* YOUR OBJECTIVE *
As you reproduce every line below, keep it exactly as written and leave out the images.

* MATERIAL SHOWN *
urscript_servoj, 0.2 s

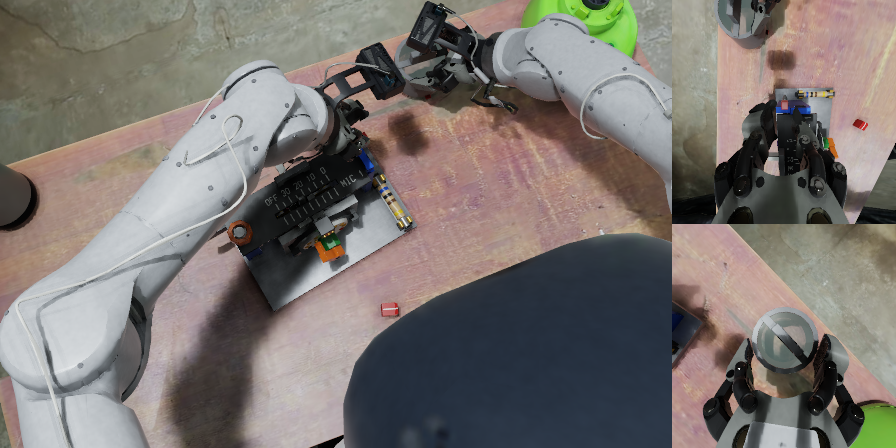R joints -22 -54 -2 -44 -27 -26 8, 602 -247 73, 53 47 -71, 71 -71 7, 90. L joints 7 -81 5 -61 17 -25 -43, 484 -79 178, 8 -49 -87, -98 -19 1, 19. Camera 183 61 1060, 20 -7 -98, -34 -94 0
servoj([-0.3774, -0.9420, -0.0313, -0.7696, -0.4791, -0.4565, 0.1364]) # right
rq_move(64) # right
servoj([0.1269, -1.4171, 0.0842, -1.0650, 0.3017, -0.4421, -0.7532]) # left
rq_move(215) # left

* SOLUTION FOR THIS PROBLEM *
urscript_servoj, 0.2 s

R joints -22 -54 -2 -44 -27 -26 8, 602 -247 73, 53 47 -71, 71 -71 7, 90. L joints 7 -81 5 -61 17 -25 -43, 484 -79 178, 8 -49 -87, -98 -19 1, 19. Camera 183 61 1060, 20 -7 -98, -34 -94 0
servoj([-0.3774, -0.9420, -0.0313, -0.7696, -0.4791, -0.4565, 0.1364]) # right
rq_move(64) # right
servoj([0.1269, -1.4171, 0.0842, -1.0650, 0.3017, -0.4421, -0.7532]) # left
rq_move(215) # left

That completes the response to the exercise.